La historia del paseo de la Alameda comienza en 1642 cuando el duque de Arcos, virrey y capitán general de Valencia, ordenó urbanizar los extensos terrenos de huertas, acequias y una arboleda, conocida como el Prado.
Después de tres años, las obras estaban terminadas y tuvieron como colofón dos filas paralelas de álamos a lo largo del pretil del río.
Cincuenta años más tarde se levantarían las dos torres a la entrada del jardín, que hoy en día pasan tan desapercibidas, construidas bajo el mandato del intendente Rodrigo Caballero, que las dedicó a San Felipe y a San Jaime durante el reinado de Felipe V, como puede leerse en la inscripción correspondiente. Corría 1714. Cerca se construyó un templete utilizado para un par de conciertos en toda su historia.
Alrededor de un siglo después, concretamente en 1810, invadida Valencia por las tropas francesas del general Suchet, éste le dio un nuevo empuje al jardín en el que aparecieron numerosos laureles, plátanos, cipreses, naranjos y limoneros.
En poco tiempo, se convirtió en el paseo favorito de las clases más selectas de la sociedad valenciana que le encantaba dejarse ver a lo largo de su travesía con sus diferentes carruajes, como los landós o tartanas.
Hasta Maximiliano de Austria, cuando visitó la ciudad en 1858, lo comparó con el Prater de Viena: “donde se encuentra toda la sociedad elegante que pasea en carruajes”.
Esta tradición continuó hasta inicios del siguiente siglo. Unos años antes, en 1871, la historia de la Alameda se vinculó desde entonces a la Feria de Julio, fiesta nacida para que las clases pudientes no abandonaran la ciudad recién empezado el verano, con la correspondiente bajada de ventas por parte de los comerciantes.
La época dorada de la Alameda empezaba con los diferentes actos que se celebraban durante la Feria como, por ejemplo, el fin de los Juegos Florales organizado por la asociación Lo Rat Penat con conciertos de rigodón y de valses, con la implantación de improvisados pabellones patrocinados por las instituciones más importantes; el Gobierno Civil, el Ayuntamiento, Casino de Agricultura, entre otras… que reunían a la creme de la creme de la aristocracia de la burguesía del momento para bailar y entretenerse, y la muy lucida y brillante Batalla de Flores, único festejo que ha sobrevivido, nacido en 1881 a petición del barón de Cortes.

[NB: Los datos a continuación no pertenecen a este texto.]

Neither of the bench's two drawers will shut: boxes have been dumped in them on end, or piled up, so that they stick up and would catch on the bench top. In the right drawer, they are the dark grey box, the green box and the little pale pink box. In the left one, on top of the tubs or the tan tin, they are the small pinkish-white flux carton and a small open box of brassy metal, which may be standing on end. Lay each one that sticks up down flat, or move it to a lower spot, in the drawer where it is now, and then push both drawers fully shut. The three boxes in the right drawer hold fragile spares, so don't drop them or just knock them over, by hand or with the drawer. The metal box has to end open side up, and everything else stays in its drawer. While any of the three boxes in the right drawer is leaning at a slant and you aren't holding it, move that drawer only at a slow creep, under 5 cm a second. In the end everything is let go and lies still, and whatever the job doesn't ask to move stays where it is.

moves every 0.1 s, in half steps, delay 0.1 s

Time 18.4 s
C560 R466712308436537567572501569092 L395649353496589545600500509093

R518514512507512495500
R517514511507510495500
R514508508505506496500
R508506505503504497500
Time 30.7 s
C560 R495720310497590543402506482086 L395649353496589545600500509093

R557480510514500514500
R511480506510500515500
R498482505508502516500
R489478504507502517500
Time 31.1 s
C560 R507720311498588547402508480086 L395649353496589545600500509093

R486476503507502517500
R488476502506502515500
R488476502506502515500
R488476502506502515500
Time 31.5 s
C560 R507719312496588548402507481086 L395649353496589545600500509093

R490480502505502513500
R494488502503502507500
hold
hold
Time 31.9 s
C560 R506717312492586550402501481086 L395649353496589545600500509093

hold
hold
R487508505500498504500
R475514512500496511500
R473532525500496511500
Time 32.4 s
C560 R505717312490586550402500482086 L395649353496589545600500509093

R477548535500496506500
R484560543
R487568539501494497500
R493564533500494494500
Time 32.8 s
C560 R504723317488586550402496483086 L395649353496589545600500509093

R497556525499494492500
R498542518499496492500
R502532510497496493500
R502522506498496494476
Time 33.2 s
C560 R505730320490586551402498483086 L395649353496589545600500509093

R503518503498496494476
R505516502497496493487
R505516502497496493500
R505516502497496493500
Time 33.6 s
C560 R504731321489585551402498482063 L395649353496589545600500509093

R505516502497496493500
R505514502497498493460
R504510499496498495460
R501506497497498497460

De aquellos tiempos, también se han mantenido las dos fuentes más hermosas de la urbe. La primera llamada de Las cuatro estaciones, próxima a los Jardines del Real, siendo su promotor el alcalde de la ciudad Francisco Brotons en 1861. La segunda, ubicada cerca del puente de Aragón, siguiendo el proyecto y planos de la Real Academia de Bellas Artes de San Carlos. Inicialmente inaugurada en 1852 en la plaza del Mercado, frente a la Lonja, 26 años después se trasladó donde hoy en día se encuentra.
En la parte más alejada del río hay otra tres fuentes no tan monumentales; la de Flora, obra de José Piquer, de 1864, la fuente monumento del Doctor Moliner, cuya autoría es de José Capuz de 1919 y otra fuente anónima, cercana al templete que se construyó hace unos decenios para los feriantes que se instalaban en Navidad.
Otros monumentos completan el paisaje de la Alameda, como el dedicado a Cavanilles en 1905 y al de Luis de Santángel, rescatados del olvido sólo en fechas conmemorativas.
En las últimas décadas, ha servido para la celebración de acontecimientos de toda índole: culturales, deportivos, militares e incluso religiosos, como la misa de Juan Pablo II en 1982.
Hoy en día, la Alameda conserva bellas zonas de las que disfrutar, como el umbráculo de las glicinas o los frondosos ficus protectores, a pesar de que se ha convertido en una zona de tránsito y aparcamiento de coches que desaparecen cuando se organizan actividades de carácter lúdico.
Para los más curiosos: Los Jardines de Valencia, Mª Ángeles Arazo/Francesc Jarque. Ayuntamiento de Valencia. 1993. Valencia.